Subject: 	An EXTENTED ABSTRACT to HPCN Europe 1994
		April 18-20, 1994
		Munich, Germany


Title:		EASYPVM - an EnhAnced Subroutine librarY on the top of PVM

Author: 	Sami Saarinen
		Center for Scientific Computing (CSC)
		P.O.Box 405, Tietotie 6
		FIN-02101 Espoo
		Finland
		e-mail: Sami.Saarinen@csc.fi


Introduction
------------

  EASYPVM is a message passing library built on the top of the Parallel
Virtual Machine (PVM) version 3.2. The purpose of EASYPVM is to
considerably facilitate the use of PVM-programs by supplying a small set of
functions that hide the details of PVM-message passing syntax and process
creation. It also provides very coordinated and clear message passing
programming model and eliminates need of unnecessary parameters in message
passing calls.

  EASYPVM offers an easy way to port mesh-oriented applications created for
system like Intel Paragon or Cray T3D -like to run on workstation clusters.
EASYPVM nearly mimics Intel message passing library call syntax (NX-lib).
The exceptions are in principle such, that all messages are typeless and
each receive-function contains a clear address and a message tag where the
message is expected to arrive. Also, data is addressed not in bytes, but
words, thus more suitable for architecture independent communication.

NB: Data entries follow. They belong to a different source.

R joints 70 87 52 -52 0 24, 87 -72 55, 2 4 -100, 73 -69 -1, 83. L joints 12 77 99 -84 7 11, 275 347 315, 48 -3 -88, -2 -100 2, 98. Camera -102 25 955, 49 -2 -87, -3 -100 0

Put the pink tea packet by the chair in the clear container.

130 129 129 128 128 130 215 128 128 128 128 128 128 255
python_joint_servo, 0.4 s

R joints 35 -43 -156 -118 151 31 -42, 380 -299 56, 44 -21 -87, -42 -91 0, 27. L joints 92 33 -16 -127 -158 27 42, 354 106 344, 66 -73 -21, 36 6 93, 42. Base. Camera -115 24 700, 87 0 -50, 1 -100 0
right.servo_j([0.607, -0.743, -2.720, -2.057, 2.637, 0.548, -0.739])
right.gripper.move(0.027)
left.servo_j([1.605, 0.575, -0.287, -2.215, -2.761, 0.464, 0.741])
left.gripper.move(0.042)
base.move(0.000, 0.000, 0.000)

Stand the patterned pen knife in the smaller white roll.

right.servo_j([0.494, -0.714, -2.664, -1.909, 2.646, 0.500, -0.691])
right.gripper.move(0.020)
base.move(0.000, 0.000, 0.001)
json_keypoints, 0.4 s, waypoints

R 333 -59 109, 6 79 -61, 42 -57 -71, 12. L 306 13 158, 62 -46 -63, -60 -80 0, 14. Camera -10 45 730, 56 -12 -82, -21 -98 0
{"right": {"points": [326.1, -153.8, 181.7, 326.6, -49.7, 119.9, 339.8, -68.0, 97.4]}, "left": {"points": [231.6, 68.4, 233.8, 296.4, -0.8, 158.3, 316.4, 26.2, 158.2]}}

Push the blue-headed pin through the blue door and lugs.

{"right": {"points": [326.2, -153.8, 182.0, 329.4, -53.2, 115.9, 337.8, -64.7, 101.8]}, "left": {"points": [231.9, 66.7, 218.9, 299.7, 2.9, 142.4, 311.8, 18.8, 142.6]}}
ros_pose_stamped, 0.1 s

  With a typeless message passing is meant a feature, where a programmer
fixes certain data type for subsequent data communication. Data is sent or
received using generic "send()" and "recv()" functions and the length of
the data arrays is not expressed in bytes, but in words of currently active
data type.  This offers a nearly trivial port to machines with different
word lengths (e.g. Cray vs. other systems).

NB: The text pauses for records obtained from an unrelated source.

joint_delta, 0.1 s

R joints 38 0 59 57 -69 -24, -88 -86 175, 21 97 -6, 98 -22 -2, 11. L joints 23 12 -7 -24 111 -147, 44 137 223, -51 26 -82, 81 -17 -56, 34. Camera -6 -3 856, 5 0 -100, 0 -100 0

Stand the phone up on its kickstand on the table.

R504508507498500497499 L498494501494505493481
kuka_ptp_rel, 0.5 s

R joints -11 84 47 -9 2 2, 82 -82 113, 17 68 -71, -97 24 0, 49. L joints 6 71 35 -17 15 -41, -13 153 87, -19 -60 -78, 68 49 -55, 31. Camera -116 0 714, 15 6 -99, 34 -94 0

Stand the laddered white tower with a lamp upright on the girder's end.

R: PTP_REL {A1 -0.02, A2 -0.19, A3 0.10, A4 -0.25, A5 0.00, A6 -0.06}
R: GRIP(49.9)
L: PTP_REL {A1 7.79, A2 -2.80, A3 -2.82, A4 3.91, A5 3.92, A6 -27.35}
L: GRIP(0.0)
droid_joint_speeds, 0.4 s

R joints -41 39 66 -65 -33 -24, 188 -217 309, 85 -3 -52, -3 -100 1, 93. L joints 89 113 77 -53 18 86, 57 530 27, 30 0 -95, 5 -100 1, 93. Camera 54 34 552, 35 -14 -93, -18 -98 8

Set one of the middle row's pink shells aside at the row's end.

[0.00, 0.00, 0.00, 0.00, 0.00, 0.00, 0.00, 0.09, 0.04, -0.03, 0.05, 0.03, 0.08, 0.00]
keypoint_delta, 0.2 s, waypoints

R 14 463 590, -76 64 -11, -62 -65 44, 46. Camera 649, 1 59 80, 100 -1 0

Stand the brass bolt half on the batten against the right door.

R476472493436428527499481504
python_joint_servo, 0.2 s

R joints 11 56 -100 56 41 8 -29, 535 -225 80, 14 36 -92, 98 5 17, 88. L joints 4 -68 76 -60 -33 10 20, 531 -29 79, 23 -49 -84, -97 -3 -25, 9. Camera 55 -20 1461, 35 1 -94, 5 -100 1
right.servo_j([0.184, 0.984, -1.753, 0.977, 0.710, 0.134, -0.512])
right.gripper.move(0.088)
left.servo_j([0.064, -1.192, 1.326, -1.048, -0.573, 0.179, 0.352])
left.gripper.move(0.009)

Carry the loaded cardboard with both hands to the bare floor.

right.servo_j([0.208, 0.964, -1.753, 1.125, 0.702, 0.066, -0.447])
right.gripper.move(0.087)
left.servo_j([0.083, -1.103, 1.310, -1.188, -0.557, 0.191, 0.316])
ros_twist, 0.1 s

  EASYPVM is capable for HOST-NODE and NODE-only (SPMD) approaches. A
single HOST can be a user written program or so called PVMSERVER, a generic
HOST-program that automatically drives and terminates the NODE-programs.
Also, NODEs need not be necessarely the same program, thus providing
support for full MIMD-like computation as well. Furthermore, a user written
HOST-program can operate simultaneously with several clusters of
NODE-programs which need not to be aware of each others.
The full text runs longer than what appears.